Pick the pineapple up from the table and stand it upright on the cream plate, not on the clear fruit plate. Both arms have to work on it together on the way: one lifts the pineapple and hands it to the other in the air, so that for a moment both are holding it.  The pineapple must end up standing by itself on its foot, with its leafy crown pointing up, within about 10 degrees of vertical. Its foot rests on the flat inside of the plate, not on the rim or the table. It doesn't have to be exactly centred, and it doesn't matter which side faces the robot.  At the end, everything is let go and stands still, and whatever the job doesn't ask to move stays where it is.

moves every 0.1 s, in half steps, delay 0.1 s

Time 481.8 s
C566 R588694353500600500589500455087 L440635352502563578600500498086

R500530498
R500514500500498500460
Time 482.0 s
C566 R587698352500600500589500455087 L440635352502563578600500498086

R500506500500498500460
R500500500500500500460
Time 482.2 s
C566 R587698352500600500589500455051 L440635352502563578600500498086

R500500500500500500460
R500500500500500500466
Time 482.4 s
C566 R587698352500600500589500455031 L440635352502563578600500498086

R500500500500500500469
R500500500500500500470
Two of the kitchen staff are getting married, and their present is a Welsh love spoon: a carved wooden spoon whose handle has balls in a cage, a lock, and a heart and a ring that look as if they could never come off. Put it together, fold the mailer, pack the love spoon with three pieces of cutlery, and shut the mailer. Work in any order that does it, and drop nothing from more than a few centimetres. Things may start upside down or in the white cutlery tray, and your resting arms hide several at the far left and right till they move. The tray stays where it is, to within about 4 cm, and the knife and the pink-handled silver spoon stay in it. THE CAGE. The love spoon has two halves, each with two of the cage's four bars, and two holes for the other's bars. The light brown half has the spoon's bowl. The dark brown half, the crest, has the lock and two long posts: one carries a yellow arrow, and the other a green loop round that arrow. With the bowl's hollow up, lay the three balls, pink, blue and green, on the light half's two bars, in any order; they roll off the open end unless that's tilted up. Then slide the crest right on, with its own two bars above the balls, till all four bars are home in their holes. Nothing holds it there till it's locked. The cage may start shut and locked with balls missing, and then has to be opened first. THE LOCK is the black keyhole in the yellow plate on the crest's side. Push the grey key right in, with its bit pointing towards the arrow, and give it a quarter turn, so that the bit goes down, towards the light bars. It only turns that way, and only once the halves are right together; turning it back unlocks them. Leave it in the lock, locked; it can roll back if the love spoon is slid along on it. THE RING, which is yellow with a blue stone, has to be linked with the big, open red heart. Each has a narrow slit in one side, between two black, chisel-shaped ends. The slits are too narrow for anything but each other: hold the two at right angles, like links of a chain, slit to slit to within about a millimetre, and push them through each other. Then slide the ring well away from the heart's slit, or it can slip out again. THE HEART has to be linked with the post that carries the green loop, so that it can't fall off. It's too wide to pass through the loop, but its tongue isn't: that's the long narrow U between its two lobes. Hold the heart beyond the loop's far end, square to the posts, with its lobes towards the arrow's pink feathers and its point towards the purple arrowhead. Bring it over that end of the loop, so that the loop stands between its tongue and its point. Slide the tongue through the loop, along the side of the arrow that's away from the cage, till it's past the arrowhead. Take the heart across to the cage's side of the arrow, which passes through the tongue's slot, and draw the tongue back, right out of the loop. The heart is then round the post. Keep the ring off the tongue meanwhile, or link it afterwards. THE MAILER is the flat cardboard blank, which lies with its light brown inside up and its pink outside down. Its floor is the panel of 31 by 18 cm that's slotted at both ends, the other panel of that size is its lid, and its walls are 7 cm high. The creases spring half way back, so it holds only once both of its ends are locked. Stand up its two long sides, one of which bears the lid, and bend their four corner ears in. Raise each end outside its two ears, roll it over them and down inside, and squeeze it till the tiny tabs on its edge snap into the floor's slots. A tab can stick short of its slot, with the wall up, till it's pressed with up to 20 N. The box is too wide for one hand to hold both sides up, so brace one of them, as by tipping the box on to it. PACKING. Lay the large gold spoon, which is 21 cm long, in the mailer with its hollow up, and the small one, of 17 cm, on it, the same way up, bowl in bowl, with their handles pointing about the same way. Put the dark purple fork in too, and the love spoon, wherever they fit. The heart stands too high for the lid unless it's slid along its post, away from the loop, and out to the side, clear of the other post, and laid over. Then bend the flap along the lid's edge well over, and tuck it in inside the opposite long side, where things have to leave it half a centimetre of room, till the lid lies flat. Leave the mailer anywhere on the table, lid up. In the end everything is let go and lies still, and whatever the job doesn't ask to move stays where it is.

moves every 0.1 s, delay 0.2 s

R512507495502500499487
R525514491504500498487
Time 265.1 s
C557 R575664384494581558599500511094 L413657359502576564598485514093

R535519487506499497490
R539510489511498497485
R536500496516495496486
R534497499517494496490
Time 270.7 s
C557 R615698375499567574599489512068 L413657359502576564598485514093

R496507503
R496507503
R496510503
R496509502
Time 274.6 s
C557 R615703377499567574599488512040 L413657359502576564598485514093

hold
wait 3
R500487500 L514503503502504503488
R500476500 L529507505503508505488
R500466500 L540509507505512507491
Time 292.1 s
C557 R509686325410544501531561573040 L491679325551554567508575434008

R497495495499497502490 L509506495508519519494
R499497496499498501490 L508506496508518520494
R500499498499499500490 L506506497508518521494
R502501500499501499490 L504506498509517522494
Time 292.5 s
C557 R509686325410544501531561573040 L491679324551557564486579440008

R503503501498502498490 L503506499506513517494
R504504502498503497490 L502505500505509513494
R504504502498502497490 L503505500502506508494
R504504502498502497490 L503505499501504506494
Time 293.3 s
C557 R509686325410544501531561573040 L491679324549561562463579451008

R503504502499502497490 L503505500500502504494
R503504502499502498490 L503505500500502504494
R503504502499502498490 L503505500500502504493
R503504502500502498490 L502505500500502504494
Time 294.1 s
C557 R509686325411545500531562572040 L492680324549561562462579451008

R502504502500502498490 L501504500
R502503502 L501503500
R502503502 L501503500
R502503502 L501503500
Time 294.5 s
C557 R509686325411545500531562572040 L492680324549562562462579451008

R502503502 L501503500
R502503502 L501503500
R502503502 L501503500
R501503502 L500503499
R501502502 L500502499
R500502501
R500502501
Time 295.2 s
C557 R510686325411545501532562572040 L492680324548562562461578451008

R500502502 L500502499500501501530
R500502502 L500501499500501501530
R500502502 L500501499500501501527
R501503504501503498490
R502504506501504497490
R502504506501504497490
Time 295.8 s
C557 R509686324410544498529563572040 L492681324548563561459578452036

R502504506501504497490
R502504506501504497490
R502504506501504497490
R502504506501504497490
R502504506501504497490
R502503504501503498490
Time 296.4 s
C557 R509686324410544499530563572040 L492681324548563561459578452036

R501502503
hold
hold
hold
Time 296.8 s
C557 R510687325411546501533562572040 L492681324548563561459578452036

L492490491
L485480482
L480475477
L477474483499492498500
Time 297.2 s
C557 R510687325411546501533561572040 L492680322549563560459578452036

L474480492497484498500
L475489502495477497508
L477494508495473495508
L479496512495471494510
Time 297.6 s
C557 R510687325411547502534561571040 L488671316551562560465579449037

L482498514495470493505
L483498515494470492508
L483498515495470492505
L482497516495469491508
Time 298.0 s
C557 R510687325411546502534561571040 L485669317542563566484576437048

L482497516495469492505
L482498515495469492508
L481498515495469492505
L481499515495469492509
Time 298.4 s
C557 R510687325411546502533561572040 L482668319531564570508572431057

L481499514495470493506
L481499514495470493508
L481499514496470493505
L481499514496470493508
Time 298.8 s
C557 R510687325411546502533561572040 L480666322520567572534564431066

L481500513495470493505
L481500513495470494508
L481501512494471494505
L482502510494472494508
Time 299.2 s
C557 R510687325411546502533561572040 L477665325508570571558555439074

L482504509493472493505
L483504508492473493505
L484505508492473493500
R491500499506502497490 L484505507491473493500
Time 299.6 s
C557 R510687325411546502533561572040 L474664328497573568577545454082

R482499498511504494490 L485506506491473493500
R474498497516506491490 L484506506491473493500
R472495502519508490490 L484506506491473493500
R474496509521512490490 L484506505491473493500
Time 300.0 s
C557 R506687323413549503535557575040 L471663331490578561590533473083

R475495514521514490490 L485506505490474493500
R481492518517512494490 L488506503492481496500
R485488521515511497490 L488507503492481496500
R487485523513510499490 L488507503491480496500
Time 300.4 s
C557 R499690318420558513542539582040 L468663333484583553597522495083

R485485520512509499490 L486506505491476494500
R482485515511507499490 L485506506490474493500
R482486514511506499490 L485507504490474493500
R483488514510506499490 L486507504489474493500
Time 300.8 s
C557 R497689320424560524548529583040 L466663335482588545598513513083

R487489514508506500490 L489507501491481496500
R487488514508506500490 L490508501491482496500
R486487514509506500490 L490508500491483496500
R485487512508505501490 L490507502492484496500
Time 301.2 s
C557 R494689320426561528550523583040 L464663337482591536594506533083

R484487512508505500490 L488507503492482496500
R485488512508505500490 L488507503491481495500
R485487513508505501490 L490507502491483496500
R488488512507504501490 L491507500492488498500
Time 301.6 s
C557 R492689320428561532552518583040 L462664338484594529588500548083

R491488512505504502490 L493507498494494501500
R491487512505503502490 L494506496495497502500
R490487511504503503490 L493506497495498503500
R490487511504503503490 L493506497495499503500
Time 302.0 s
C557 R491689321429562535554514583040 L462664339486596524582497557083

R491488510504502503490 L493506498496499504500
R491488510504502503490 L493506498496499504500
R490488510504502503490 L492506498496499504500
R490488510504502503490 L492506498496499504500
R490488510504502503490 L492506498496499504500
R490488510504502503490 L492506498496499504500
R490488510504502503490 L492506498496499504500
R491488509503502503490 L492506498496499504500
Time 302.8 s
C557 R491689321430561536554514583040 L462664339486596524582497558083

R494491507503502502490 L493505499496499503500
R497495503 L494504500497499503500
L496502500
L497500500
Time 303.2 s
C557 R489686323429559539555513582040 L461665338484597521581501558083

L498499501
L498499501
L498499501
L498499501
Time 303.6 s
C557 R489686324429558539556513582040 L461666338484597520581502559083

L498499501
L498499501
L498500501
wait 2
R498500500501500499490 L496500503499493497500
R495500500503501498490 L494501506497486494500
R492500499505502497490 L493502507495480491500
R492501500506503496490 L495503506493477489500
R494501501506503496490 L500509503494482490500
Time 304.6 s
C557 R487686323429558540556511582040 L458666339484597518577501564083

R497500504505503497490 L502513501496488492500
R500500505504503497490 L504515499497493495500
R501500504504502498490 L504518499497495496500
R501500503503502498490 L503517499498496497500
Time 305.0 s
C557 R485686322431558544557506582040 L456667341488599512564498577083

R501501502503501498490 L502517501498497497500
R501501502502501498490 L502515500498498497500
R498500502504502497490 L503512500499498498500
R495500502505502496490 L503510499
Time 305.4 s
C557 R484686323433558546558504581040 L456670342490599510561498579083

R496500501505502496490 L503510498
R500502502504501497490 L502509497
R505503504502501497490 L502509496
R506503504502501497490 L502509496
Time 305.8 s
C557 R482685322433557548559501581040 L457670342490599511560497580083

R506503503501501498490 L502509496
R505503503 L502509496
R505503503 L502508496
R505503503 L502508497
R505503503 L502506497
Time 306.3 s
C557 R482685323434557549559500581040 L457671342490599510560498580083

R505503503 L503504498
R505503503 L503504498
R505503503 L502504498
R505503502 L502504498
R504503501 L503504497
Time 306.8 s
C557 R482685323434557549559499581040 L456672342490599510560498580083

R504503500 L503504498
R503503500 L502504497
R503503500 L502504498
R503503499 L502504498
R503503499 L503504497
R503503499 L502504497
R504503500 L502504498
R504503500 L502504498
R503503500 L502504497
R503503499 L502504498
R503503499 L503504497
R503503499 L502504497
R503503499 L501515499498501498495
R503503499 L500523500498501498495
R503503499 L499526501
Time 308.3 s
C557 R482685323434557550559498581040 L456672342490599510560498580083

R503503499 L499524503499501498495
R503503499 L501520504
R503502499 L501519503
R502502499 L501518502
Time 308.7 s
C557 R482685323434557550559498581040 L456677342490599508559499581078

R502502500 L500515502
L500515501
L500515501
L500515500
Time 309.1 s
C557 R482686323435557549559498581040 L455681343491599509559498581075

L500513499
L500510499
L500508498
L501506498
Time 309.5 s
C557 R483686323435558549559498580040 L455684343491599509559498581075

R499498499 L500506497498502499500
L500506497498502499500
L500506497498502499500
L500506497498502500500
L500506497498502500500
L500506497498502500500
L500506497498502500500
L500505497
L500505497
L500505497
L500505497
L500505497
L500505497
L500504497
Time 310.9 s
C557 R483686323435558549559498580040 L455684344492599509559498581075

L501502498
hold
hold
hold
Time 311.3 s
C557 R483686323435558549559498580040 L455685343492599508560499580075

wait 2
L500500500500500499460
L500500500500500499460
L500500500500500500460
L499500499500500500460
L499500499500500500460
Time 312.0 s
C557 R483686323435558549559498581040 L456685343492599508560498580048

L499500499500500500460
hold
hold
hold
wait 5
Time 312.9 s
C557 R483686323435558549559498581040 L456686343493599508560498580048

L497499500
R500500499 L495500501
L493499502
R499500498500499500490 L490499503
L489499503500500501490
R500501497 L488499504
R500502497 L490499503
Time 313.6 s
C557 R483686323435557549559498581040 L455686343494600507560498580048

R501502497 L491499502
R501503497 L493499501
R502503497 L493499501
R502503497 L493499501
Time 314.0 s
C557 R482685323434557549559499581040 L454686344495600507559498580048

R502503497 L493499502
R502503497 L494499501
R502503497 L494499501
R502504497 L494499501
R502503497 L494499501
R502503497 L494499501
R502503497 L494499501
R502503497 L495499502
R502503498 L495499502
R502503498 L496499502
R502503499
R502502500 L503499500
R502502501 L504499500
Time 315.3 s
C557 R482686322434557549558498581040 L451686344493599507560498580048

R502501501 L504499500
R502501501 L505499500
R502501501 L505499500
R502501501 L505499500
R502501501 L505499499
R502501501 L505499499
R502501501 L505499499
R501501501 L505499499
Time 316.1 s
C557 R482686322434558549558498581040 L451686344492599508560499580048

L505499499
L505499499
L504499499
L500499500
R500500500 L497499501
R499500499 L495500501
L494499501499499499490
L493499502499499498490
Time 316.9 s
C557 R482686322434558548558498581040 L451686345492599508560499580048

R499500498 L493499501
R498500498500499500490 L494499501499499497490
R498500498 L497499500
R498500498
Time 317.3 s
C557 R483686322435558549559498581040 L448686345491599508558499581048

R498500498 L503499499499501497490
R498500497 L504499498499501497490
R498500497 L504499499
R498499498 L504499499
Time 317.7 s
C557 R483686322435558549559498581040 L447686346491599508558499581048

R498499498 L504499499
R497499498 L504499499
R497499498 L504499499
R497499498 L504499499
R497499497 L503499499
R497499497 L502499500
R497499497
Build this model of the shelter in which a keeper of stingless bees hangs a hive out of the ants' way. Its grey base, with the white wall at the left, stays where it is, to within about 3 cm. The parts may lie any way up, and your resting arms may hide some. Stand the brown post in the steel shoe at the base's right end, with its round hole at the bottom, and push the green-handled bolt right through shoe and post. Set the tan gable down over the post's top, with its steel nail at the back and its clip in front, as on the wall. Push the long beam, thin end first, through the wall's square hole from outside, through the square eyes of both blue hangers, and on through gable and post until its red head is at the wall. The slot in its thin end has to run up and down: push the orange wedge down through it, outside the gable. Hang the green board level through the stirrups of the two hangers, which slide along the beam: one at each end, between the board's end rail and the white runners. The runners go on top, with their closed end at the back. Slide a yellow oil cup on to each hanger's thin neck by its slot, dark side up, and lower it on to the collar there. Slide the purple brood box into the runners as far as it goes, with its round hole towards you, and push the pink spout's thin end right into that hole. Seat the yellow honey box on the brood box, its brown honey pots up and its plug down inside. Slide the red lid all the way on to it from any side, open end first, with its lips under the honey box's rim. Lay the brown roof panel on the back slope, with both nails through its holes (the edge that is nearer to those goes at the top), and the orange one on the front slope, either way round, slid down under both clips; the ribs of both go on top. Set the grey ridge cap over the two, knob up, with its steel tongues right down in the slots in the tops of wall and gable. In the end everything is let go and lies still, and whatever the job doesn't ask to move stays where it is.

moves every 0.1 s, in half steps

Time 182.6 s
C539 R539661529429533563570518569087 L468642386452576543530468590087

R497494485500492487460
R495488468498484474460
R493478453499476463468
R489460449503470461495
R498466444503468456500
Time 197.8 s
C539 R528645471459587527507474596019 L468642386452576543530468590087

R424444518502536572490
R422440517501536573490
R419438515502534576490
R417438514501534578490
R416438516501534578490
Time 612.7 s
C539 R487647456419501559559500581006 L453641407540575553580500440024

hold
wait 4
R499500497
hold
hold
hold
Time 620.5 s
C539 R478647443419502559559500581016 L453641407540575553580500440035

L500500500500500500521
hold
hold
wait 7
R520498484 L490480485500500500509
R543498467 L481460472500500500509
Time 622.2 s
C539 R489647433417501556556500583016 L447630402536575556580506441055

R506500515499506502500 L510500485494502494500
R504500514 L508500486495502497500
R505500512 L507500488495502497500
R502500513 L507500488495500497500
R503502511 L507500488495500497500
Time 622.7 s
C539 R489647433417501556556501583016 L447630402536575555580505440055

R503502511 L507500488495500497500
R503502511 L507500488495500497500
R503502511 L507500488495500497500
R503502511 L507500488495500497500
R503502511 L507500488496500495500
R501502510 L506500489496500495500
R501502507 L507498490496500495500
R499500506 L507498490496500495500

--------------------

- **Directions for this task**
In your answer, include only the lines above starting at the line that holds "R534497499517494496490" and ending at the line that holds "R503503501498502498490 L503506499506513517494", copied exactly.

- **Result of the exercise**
R534497499517494496490
Time 270.7 s
C557 R615698375499567574599489512068 L413657359502576564598485514093

R496507503
R496507503
R496510503
R496509502
Time 274.6 s
C557 R615703377499567574599488512040 L413657359502576564598485514093

hold
wait 3
R500487500 L514503503502504503488
R500476500 L529507505503508505488
R500466500 L540509507505512507491
Time 292.1 s
C557 R509686325410544501531561573040 L491679325551554567508575434008

R497495495499497502490 L509506495508519519494
R499497496499498501490 L508506496508518520494
R500499498499499500490 L506506497508518521494
R502501500499501499490 L504506498509517522494
Time 292.5 s
C557 R509686325410544501531561573040 L491679324551557564486579440008

R503503501498502498490 L503506499506513517494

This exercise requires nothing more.